Production technology, advanced manufacturing and Industry 4.0 methods and approaches have the potential to ensure manufacturing competitiveness by means of enhanced efficiency and resilience. In the manufacturing arena, mid-size companies are especially under pressure due to unbalanced global competition and the need for continuously innovating in products and processes.
Among several other day-to-day real-world industrial challenges, the scheduling and control of production resources have great influence on the performance of industrial systems. The allocation of machines, inventory, labour and other resources must cope with client’s expectations in terms of cost, quality, lead-time, among other requirements. Manufacturing systems are subject to internal and external dynamic effects inducing relatively quick and unforeseen changes, such as not anticipated high-priority orders or unplanned machine downtimes. Due to the high degree of interdependencies between processes within manufacturing systems, disturbances can accumulate, so that even small changes of system parameters can have a big impact on the performance of the system. Traditional approaches currently used in industry for production scheduling and control are not able to react on dynamic events in real-time, i.e. are not able to adapt fast enough to current evolving changes.

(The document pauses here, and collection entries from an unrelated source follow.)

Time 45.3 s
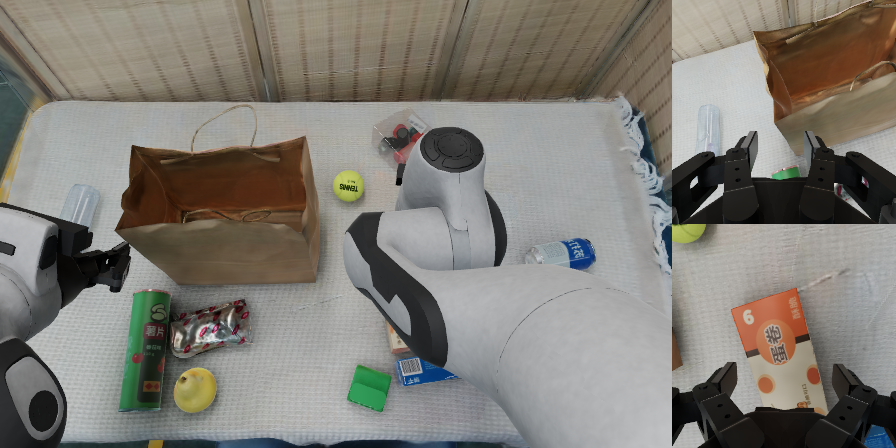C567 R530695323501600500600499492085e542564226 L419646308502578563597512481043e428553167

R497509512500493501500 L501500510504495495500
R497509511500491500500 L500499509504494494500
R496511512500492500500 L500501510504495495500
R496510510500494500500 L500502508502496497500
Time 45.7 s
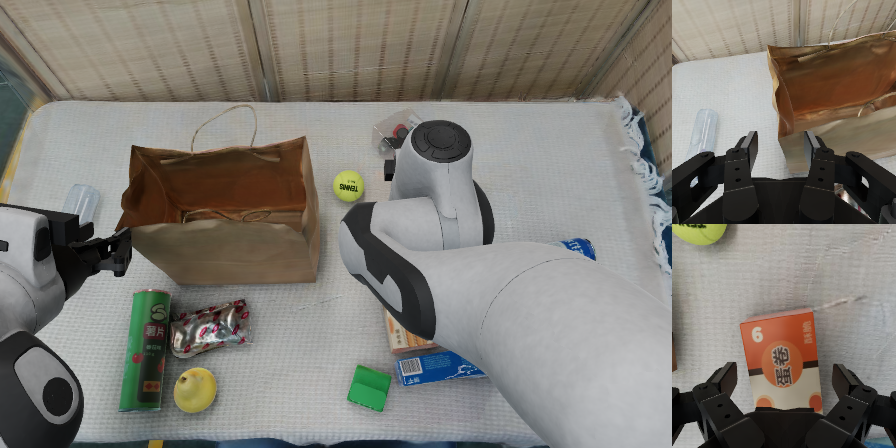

In this context, the increasing use of IoT, Industry 4.0, Smart Manufacturing technologies enables the collection of data about the current system state in real-time. Our approach uses the potential of simulation, optimization and real-time date exchange to handle dynamic influences, ensuring high efficiency and robustness. The approach is embodied in a new data-driven adaptive simulation-based optimization approach for an integrated control of inventory, production and maintenance processes. The project connects data-oriented research on the usage of smart components with research on optimising and simulating manufacturing systems. The developed approach already performed very well in real-world use cases, providing substantially improved results i.e. an efficient and fault-resilient allocation of productive resources. The approach and correlated knowledge developed by the project is mature and prepared to be applied in other industrial use cases.